The space that we occupied that day has never died, nor has time had the power to erase it. That is the blessing and the curse. I have to live with it and it has been both the greatest blessing and the most ghastly pain.

Cough, cough. Am I awake or asleep. Another dream within a dream? No, just a day dream of something that was and never was to be. My penance for it to resurface on my way to meet him. I sincerely hoped I didn't miss the party. However, as I sat there on the bus I knew I needed to regroup myself and recover some of my faculty, suppress the memory and get my heart back under control from its wild and sporadic rhythm.
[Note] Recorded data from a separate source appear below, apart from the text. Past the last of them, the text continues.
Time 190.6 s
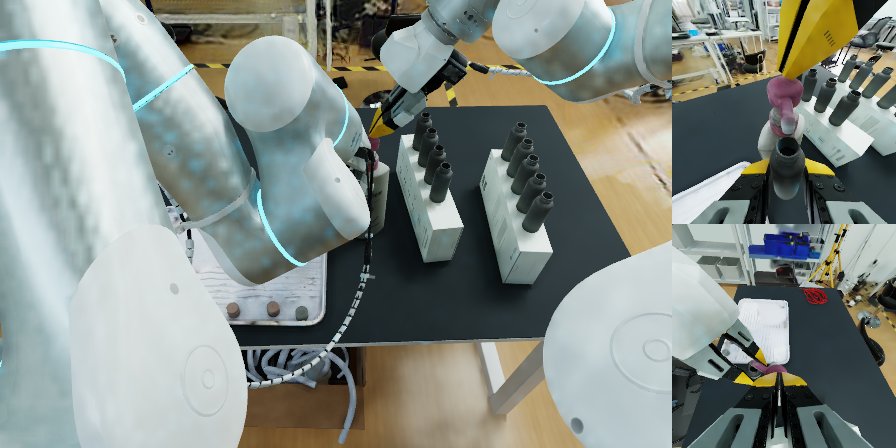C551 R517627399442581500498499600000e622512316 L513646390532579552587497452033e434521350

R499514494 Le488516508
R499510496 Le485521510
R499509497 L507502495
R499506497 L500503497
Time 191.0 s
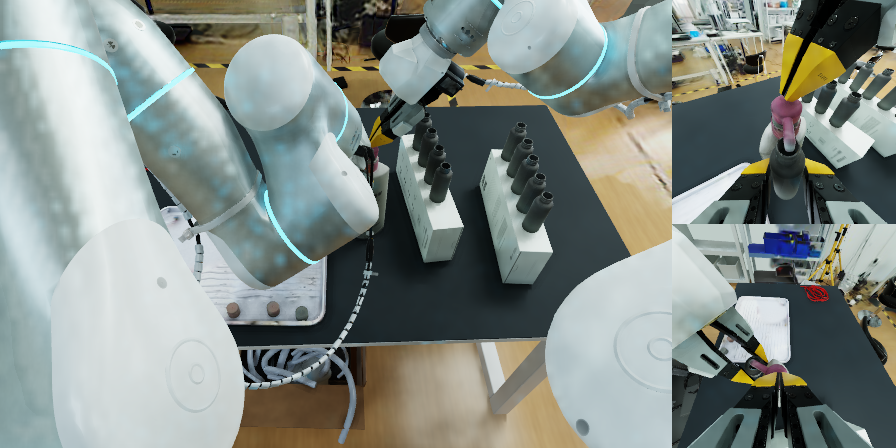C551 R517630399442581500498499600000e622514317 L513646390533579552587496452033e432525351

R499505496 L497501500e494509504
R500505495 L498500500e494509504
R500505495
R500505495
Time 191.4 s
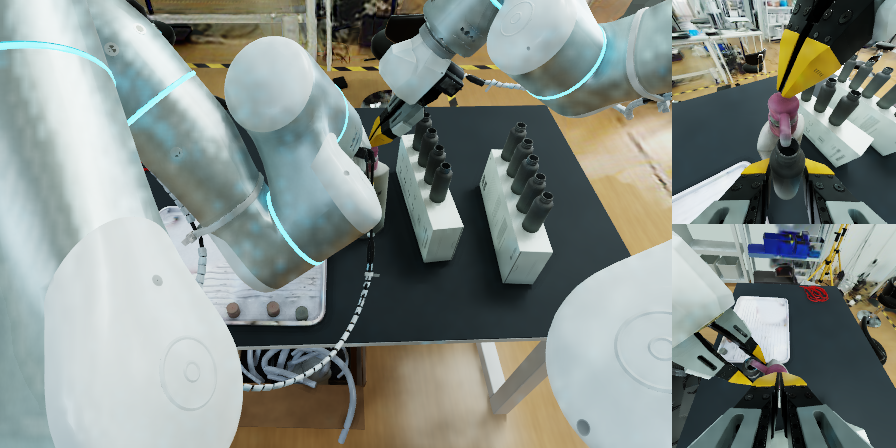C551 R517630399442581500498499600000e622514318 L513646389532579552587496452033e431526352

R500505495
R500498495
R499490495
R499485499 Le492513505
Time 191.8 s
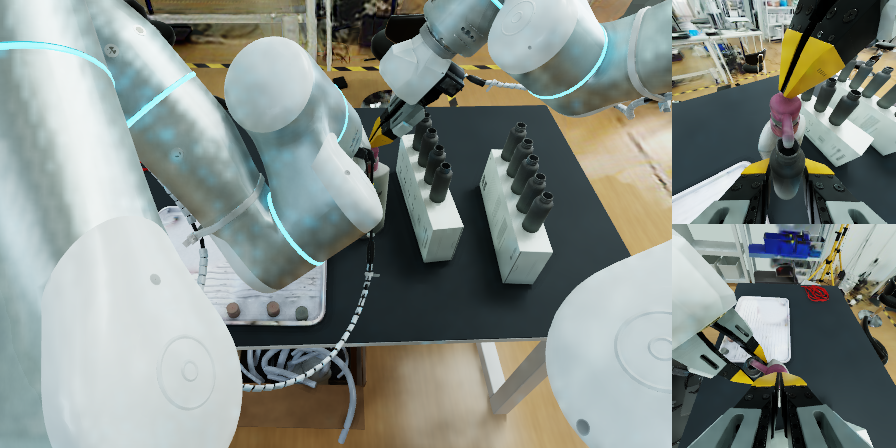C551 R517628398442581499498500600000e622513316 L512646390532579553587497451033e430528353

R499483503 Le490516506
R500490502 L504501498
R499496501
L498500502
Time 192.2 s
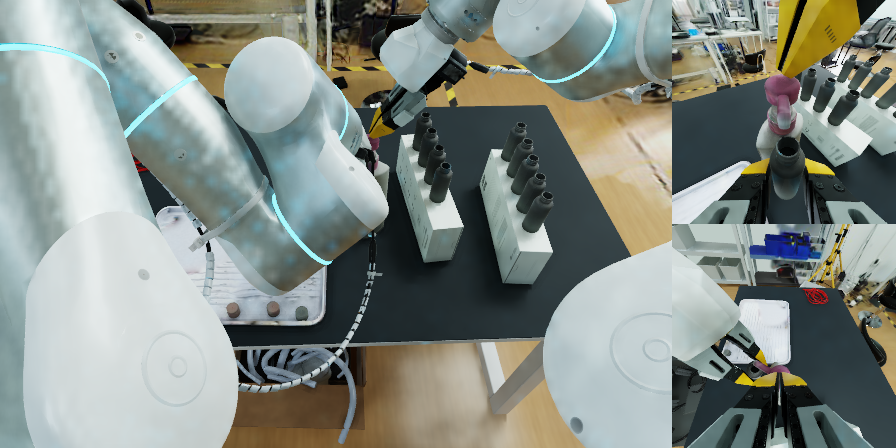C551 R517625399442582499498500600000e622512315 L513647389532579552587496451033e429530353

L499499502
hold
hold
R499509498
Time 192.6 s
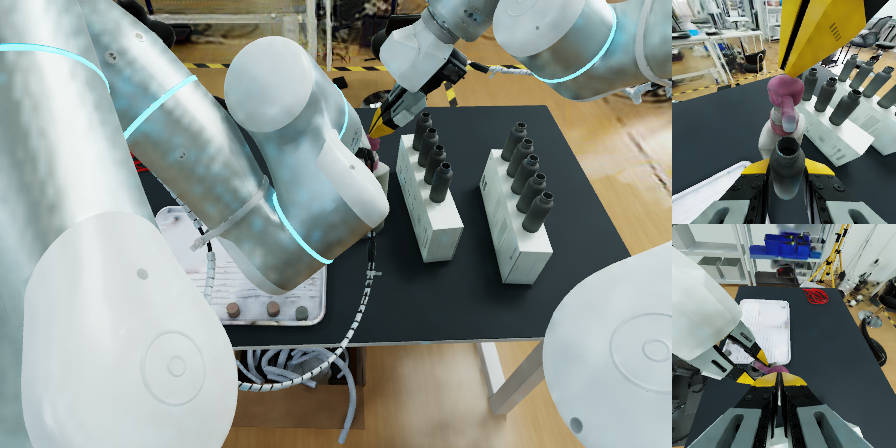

I couldn't see him like that. He'd know something was off, see right through me. He always was so perceptive. Especially when it came to me. I suppose he really did love me, despite the change in mood and presence. Always the up-stander, as I've said. No one is perfect. We all make mistakes. Only some of us a little worse or a little bigger than others. Best not to hold on to it. Still, the jade man. The thought fired through my brain like a hollow point bullet, hitting and expanding until the recent memory of the jade man was scattered everywhere inside and filling my head with his image and the image of his torture. My guts surged and bloated floating up on a poison bile into my heart which pumped guilt through my veins to all parts of me. What was I to do? If that was him, and how do I know for sure; the bone knife. Then he is here suffering and its all because of me!